Ad un luogo testuale invece farò riferimento, quello contenuto in un vecchio cofanetto Einaudi, se non ricordo male, che ritrae Battiato in copertina di nero vestito, dove Sgalambro scriveva del fatto che due veri amici tacciono e nella distanza possono dirsi e dare in pasto alla Forma tante di quelle cose che le parole evidentemente devono sconoscere.
Ho sempre avuto la netta impressione che l’uno ignorasse veramente cosa l’altro avesse detto: il filosofo non poteva «capire» veramente in fondo le ragioni del pop, e il musicista le asperità tecniche del filosofare. Filosofo e cantore dovevano stare evidentemente come il cuore e la mente di Pascal: incomprensione reciproca che ritma lo splendore dell’uomo. D’altronde, come l’uno doveva risultare per forza di cose estraneo all’altro – età anagrafica e percorsi umano-intellettuali del tutto differenti –, ognuno doveva risultare apparentemente inconciliabile a se stesso: il Battiato delle canzonette non poteva intendersi come mero prosecutore dello sperimentalista, come pure lo Sgalambro paroliere non poteva disconfermare la sua attività di pensatore. Sarebbe – come dire – rinfacciare a colui il quale dichiarava di preferire l’insalata a Beethoven la successiva pratica della musica classica e al pessimista funereo la scrittura di testi come quello secondo cui il vivere sarebbe un dono che ci avrebbe fatto il cielo.
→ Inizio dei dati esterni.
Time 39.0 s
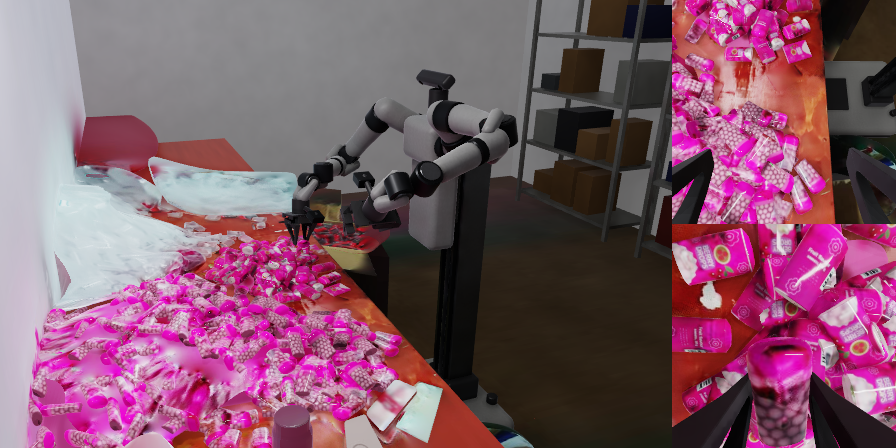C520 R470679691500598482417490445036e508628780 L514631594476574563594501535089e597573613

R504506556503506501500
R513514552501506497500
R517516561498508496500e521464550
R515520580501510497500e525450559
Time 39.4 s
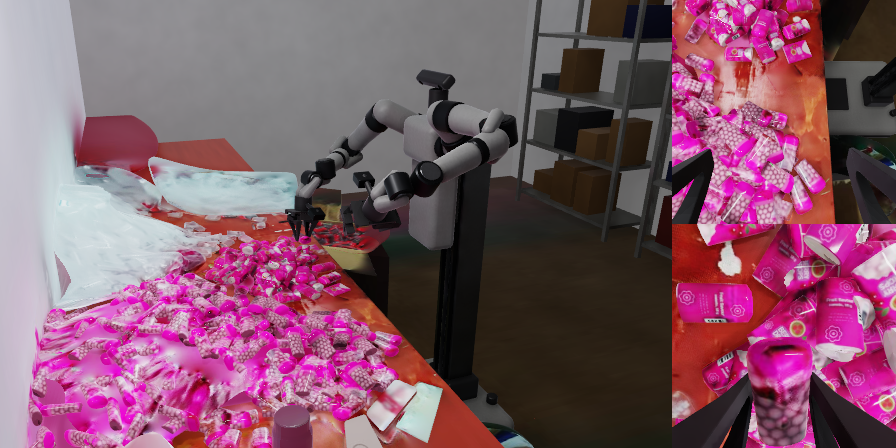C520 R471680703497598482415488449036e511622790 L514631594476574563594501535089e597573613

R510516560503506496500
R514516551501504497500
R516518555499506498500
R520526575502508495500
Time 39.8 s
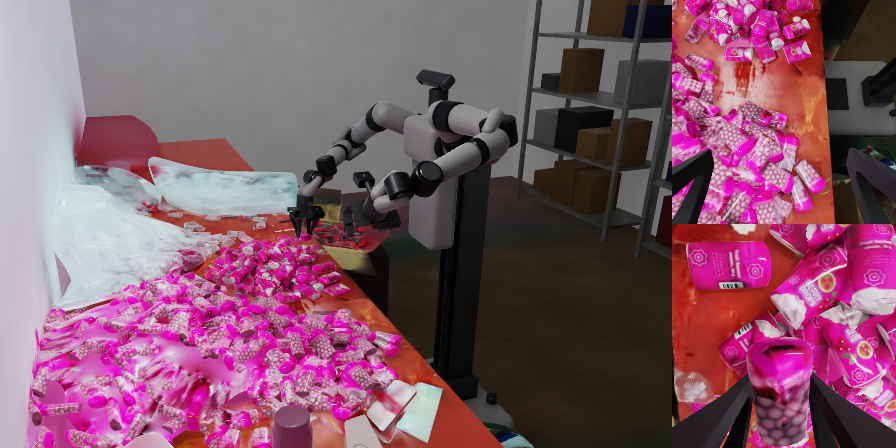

Caro Jachia e cari tutti, non fa questione qui il punto dove l’uno e l’altro possano incontrarsi, come dici nel tuo – e di Alice – documentatissimo volume; non fa qui questione che possano incontrarsi nella loro irregolarità di teologi, ma nella loro straordinaria normalità di camminatori di sentieri paralleli, dove l’uno poteva ignorare dell’altro in marcia – forse – verso una stessa direzione.
Alessio Cantarella, Sgalambro e l’esistenza di Dio
L’esistenza di Dio
Nel sistema teologico di Sgalambro l’esistenza di Dio è una «puerile idiozia». Essa è ignobile e va considerata solo come un «fattarello sinistro». Niente di più.
La pietra infinita
Dio non appare divino, ma ciò che vi è di più basso. Dio è de trop, è un oggetto, è un attributo positivo, è un ideale, è la pesanteur della «pietra infinita» di Ockham: «Dio ci pesta e noi gli cantiamo in faccia!».
Terminus technicus
Il nome di Dio è un insulto… è il termine tecnico che gli ingenui chiamano «essere». Dio si dà tutto in esteriorità e non ha interno, è volgare, è una costrizione fisica, è detestabile, è il più infimo grado dell’essere. Dio non sa di esistere e se lo sapesse si odierebbe.
Odium Dei
Solo l’odium Dei ci riempie la vita: attraverso il dolore che proviamo nel vedere il mondo in un «disordine mostruoso», sentiamo la gioia di avere in ordine la nostra mente. Sappiamo chi siamo, da dove veniamo e dove andiamo, ma, in fin dei conti, abbiamo la garanzia di una verità unilaterale: «davanti a Dio abbiamo sempre ragione».
The end of the world
Dio è il mondo – «questo dannato mondo» –, ma è anche la sua origine e la sua fine: è spregevole per natura (come ogni origine) e uccide tutto ciò che è «altro».
Bobok
L’ultima volta che andai a trovarlo, mi parlò di un piccolo libro di Dostoevskij, nel quale sono narrati i dialoghi fra i morti sepolti in un cimitero. Alla fine del racconto, uno di questi personaggi si chiede: «Come mai noi qui parliamo? Infatti siamo morti e tuttavia parliamo; sembra pure che ci muoviamo, e tuttavia non parliamo e non ci muoviamo?! Che giochetti sono questi?». Un altro defunto cerca di spiegare la faccenda: «Quando eravamo ancora vivi, erroneamente, consideravamo la morte di lassù come morte. Sembra invece che qui il corpo, in un certo senso, si vivifichi; i residui della vita si concentrino, ma solamente nella coscienza. La vita, non so come spiegarvi, continua come per inerzia… C’è qui, per esempio, un tale che si è completamente decomposto, ma, una volta ogni sei settimane, ancora tutt’a un tratto borbotta una sola paroletta, naturalmente insensata, su un certo bobok: “bobok, bobok”. Anche in lui, dunque, la vita palpita ancora come una scintilla impercettibile».